Twitter no longer has a board of directors, and there does not seem to be any evidence that the foreign investors have a role in its management. This leaves the issue of who controls or has access to the massive amounts of personal data Twitter accumulates. I agree with the president that that deserves an investigation, but at this point, it does not seem likely that it will conclude that there is anything to worry about from a national security point of view.

The calls for an investigation, however, do raise the issue of whether weaponizing CFIUS is a good idea. The people concerned about Musk’s stewardship of the company may be using CFIUS as a convenient tool for investigating him, but that seems to have little to do with an actual national security threat. If that becomes a habit, however, it will have a chilling effect on inbound investment that will restrict future economic growth and job creation.  

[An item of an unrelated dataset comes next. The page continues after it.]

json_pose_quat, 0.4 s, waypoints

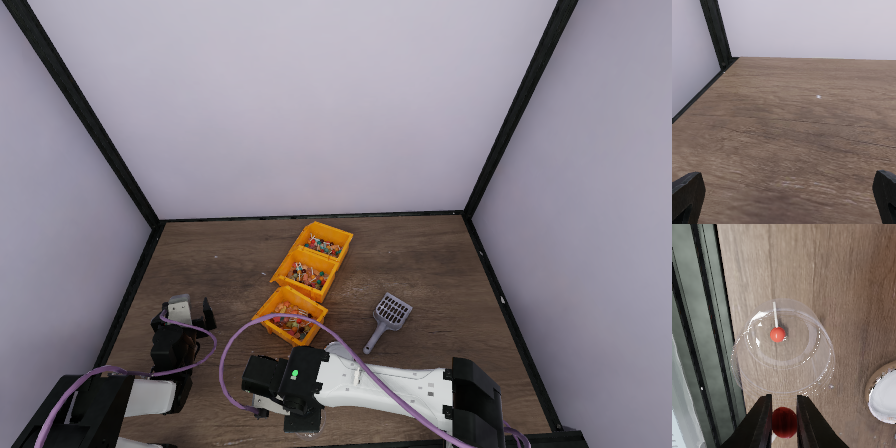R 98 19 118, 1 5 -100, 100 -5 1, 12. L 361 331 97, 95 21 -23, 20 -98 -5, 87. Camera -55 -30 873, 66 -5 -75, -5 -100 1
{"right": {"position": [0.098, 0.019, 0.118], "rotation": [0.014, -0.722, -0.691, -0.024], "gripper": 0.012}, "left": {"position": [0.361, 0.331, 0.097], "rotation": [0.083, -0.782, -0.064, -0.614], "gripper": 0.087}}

Finally, both these cases remind us of the growing importance of data in our lives. When people discuss security, they usually mean hardware or software, but the ubiquity of social media and the personal data it generates and stores raises genuine national security issues about whether data can be used to compromise individuals or to influence them with misinformation. In that regard, the case against TikTok is likely stronger than one involving Twitter, but perhaps a close look at what is going on with both is a good idea.

William A. Reinsch holds the Scholl Chair in International Business at the Center for Strategic and International Studies in Washington, D.C.